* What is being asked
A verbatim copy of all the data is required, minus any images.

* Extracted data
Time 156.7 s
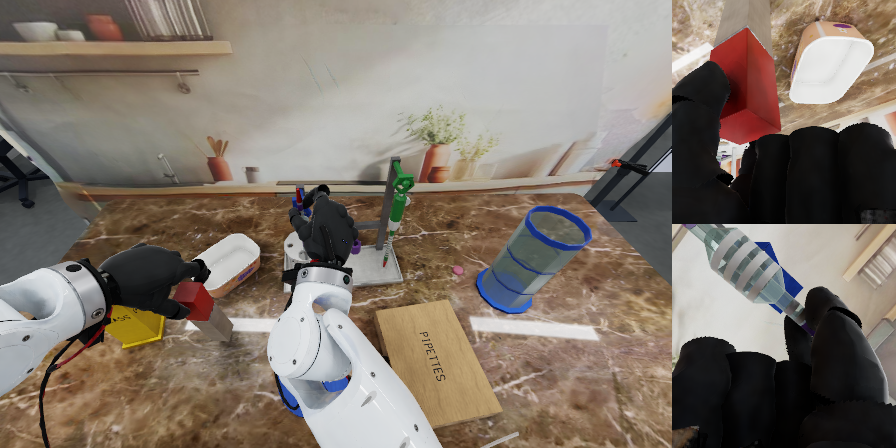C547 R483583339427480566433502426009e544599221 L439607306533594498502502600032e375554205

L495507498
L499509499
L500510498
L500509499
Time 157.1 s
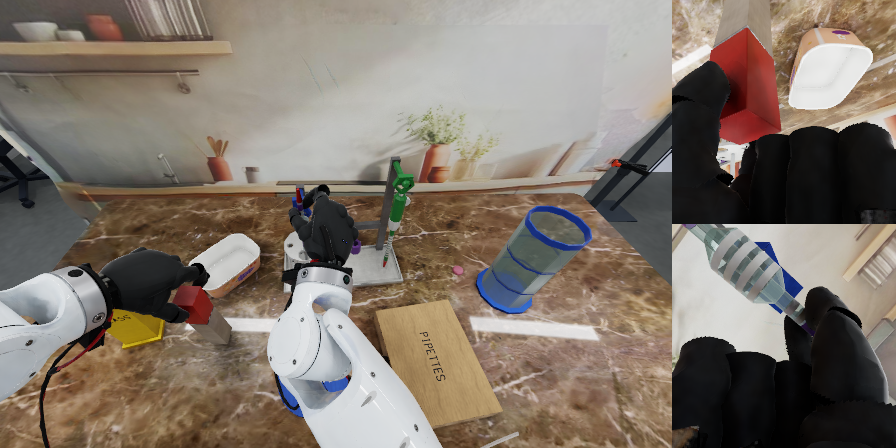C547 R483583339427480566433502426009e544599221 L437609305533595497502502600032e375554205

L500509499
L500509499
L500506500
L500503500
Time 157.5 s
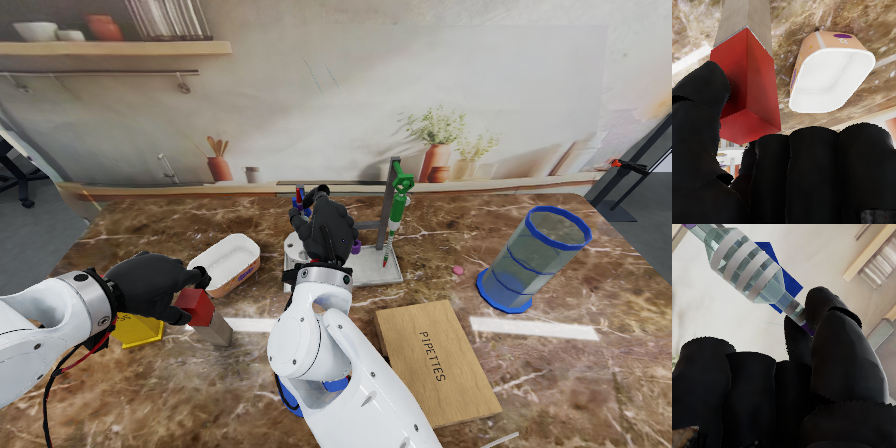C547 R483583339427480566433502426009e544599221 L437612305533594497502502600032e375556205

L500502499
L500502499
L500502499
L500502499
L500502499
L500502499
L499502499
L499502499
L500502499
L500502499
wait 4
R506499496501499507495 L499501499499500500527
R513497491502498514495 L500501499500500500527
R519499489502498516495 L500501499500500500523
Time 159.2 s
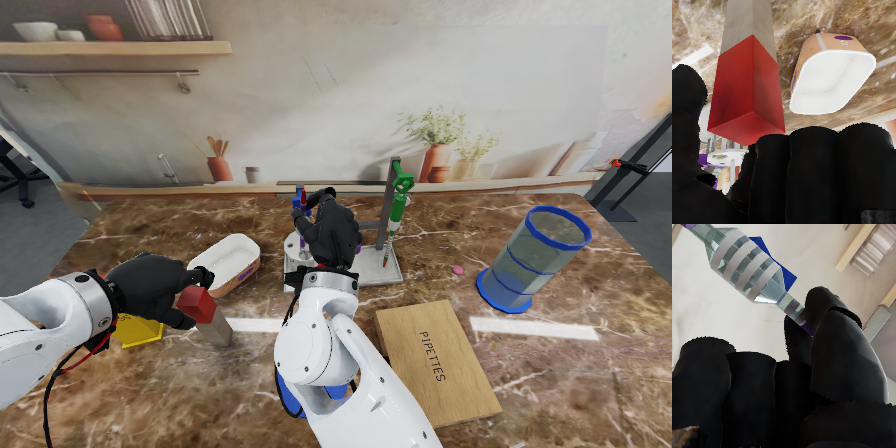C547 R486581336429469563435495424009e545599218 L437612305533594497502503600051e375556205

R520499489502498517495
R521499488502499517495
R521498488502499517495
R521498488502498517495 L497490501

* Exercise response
Time 156.7 s
C547 R483583339427480566433502426009e544599221 L439607306533594498502502600032e375554205

L495507498
L499509499
L500510498
L500509499
Time 157.1 s
C547 R483583339427480566433502426009e544599221 L437609305533595497502502600032e375554205

L500509499
L500509499
L500506500
L500503500
Time 157.5 s
C547 R483583339427480566433502426009e544599221 L437612305533594497502502600032e375556205

L500502499
L500502499
L500502499
L500502499
L500502499
L500502499
L499502499
L499502499
L500502499
L500502499
wait 4
R506499496501499507495 L499501499499500500527
R513497491502498514495 L500501499500500500527
R519499489502498516495 L500501499500500500523
Time 159.2 s
C547 R486581336429469563435495424009e545599218 L437612305533594497502503600051e375556205

R520499489502498517495
R521499488502499517495
R521498488502499517495
R521498488502498517495 L497490501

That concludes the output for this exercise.